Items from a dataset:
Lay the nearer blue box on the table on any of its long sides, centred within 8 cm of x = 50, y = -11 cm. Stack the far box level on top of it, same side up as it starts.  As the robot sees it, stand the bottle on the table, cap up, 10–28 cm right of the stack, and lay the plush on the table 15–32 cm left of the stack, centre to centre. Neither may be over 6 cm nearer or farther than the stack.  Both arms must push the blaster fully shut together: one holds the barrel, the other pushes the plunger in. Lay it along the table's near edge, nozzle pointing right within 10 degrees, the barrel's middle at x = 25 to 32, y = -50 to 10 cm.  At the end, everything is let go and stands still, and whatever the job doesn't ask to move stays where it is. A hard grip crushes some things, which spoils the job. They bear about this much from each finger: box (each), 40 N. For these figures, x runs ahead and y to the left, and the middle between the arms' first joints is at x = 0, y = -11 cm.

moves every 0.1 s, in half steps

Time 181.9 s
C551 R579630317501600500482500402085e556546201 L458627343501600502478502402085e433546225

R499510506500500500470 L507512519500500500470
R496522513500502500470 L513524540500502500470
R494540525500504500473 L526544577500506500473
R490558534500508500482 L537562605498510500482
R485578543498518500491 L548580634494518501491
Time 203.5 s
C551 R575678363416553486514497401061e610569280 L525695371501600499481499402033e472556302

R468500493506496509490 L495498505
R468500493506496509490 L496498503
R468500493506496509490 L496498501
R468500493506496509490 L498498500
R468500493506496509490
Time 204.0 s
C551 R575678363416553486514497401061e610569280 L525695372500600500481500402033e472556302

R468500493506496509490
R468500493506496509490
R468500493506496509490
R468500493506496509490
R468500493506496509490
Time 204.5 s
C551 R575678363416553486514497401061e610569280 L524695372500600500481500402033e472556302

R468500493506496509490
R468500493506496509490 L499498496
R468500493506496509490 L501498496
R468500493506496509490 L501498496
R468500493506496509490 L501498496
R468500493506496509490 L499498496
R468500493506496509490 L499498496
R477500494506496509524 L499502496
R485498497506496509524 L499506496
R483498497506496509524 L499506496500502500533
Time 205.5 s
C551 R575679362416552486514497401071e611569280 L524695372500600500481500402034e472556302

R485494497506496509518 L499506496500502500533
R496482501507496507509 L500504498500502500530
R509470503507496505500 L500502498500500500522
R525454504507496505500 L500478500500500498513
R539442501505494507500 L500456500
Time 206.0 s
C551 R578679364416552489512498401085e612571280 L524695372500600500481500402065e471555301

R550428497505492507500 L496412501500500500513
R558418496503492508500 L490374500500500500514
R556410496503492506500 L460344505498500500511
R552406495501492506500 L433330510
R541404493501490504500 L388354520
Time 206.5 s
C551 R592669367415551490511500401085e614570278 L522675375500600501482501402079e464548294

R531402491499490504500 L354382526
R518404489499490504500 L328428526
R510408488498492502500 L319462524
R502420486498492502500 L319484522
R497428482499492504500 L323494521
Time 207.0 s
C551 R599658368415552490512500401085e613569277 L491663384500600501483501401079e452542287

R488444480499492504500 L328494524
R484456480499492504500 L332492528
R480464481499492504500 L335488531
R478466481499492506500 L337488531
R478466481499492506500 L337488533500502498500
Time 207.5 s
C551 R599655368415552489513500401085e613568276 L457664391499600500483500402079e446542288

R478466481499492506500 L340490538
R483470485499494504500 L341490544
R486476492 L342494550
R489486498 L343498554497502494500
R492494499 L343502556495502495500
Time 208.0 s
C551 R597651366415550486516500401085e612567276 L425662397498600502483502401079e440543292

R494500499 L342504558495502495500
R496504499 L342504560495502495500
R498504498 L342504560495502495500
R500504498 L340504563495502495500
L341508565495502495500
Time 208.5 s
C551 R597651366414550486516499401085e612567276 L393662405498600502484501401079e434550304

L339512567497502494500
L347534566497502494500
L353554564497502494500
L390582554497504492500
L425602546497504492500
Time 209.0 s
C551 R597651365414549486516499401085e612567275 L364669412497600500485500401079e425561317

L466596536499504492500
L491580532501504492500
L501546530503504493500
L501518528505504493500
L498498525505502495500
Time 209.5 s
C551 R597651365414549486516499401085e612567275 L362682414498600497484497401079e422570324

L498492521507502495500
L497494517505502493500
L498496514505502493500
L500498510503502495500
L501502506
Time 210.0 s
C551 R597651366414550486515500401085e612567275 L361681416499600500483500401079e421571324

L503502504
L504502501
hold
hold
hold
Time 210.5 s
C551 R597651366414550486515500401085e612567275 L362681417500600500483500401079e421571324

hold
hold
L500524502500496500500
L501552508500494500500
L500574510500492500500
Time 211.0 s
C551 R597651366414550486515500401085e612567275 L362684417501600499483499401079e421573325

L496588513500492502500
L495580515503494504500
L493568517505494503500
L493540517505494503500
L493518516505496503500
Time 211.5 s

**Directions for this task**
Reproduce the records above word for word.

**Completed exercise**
Lay the nearer blue box on the table on any of its long sides, centred within 8 cm of x = 50, y = -11 cm. Stack the far box level on top of it, same side up as it starts.  As the robot sees it, stand the bottle on the table, cap up, 10–28 cm right of the stack, and lay the plush on the table 15–32 cm left of the stack, centre to centre. Neither may be over 6 cm nearer or farther than the stack.  Both arms must push the blaster fully shut together: one holds the barrel, the other pushes the plunger in. Lay it along the table's near edge, nozzle pointing right within 10 degrees, the barrel's middle at x = 25 to 32, y = -50 to 10 cm.  At the end, everything is let go and stands still, and whatever the job doesn't ask to move stays where it is. A hard grip crushes some things, which spoils the job. They bear about this much from each finger: box (each), 40 N. For these figures, x runs ahead and y to the left, and the middle between the arms' first joints is at x = 0, y = -11 cm.

moves every 0.1 s, in half steps

Time 181.9 s
C551 R579630317501600500482500402085e556546201 L458627343501600502478502402085e433546225

R499510506500500500470 L507512519500500500470
R496522513500502500470 L513524540500502500470
R494540525500504500473 L526544577500506500473
R490558534500508500482 L537562605498510500482
R485578543498518500491 L548580634494518501491
Time 203.5 s
C551 R575678363416553486514497401061e610569280 L525695371501600499481499402033e472556302

R468500493506496509490 L495498505
R468500493506496509490 L496498503
R468500493506496509490 L496498501
R468500493506496509490 L498498500
R468500493506496509490
Time 204.0 s
C551 R575678363416553486514497401061e610569280 L525695372500600500481500402033e472556302

R468500493506496509490
R468500493506496509490
R468500493506496509490
R468500493506496509490
R468500493506496509490
Time 204.5 s
C551 R575678363416553486514497401061e610569280 L524695372500600500481500402033e472556302

R468500493506496509490
R468500493506496509490 L499498496
R468500493506496509490 L501498496
R468500493506496509490 L501498496
R468500493506496509490 L501498496
R468500493506496509490 L499498496
R468500493506496509490 L499498496
R477500494506496509524 L499502496
R485498497506496509524 L499506496
R483498497506496509524 L499506496500502500533
Time 205.5 s
C551 R575679362416552486514497401071e611569280 L524695372500600500481500402034e472556302

R485494497506496509518 L499506496500502500533
R496482501507496507509 L500504498500502500530
R509470503507496505500 L500502498500500500522
R525454504507496505500 L500478500500500498513
R539442501505494507500 L500456500
Time 206.0 s
C551 R578679364416552489512498401085e612571280 L524695372500600500481500402065e471555301

R550428497505492507500 L496412501500500500513
R558418496503492508500 L490374500500500500514
R556410496503492506500 L460344505498500500511
R552406495501492506500 L433330510
R541404493501490504500 L388354520
Time 206.5 s
C551 R592669367415551490511500401085e614570278 L522675375500600501482501402079e464548294

R531402491499490504500 L354382526
R518404489499490504500 L328428526
R510408488498492502500 L319462524
R502420486498492502500 L319484522
R497428482499492504500 L323494521
Time 207.0 s
C551 R599658368415552490512500401085e613569277 L491663384500600501483501401079e452542287

R488444480499492504500 L328494524
R484456480499492504500 L332492528
R480464481499492504500 L335488531
R478466481499492506500 L337488531
R478466481499492506500 L337488533500502498500
Time 207.5 s
C551 R599655368415552489513500401085e613568276 L457664391499600500483500402079e446542288

R478466481499492506500 L340490538
R483470485499494504500 L341490544
R486476492 L342494550
R489486498 L343498554497502494500
R492494499 L343502556495502495500
Time 208.0 s
C551 R597651366415550486516500401085e612567276 L425662397498600502483502401079e440543292

R494500499 L342504558495502495500
R496504499 L342504560495502495500
R498504498 L342504560495502495500
R500504498 L340504563495502495500
L341508565495502495500
Time 208.5 s
C551 R597651366414550486516499401085e612567276 L393662405498600502484501401079e434550304

L339512567497502494500
L347534566497502494500
L353554564497502494500
L390582554497504492500
L425602546497504492500
Time 209.0 s
C551 R597651365414549486516499401085e612567275 L364669412497600500485500401079e425561317

L466596536499504492500
L491580532501504492500
L501546530503504493500
L501518528505504493500
L498498525505502495500
Time 209.5 s
C551 R597651365414549486516499401085e612567275 L362682414498600497484497401079e422570324

L498492521507502495500
L497494517505502493500
L498496514505502493500
L500498510503502495500
L501502506
Time 210.0 s
C551 R597651366414550486515500401085e612567275 L361681416499600500483500401079e421571324

L503502504
L504502501
hold
hold
hold
Time 210.5 s
C551 R597651366414550486515500401085e612567275 L362681417500600500483500401079e421571324

hold
hold
L500524502500496500500
L501552508500494500500
L500574510500492500500
Time 211.0 s
C551 R597651366414550486515500401085e612567275 L362684417501600499483499401079e421573325

L496588513500492502500
L495580515503494504500
L493568517505494503500
L493540517505494503500
L493518516505496503500
Time 211.5 s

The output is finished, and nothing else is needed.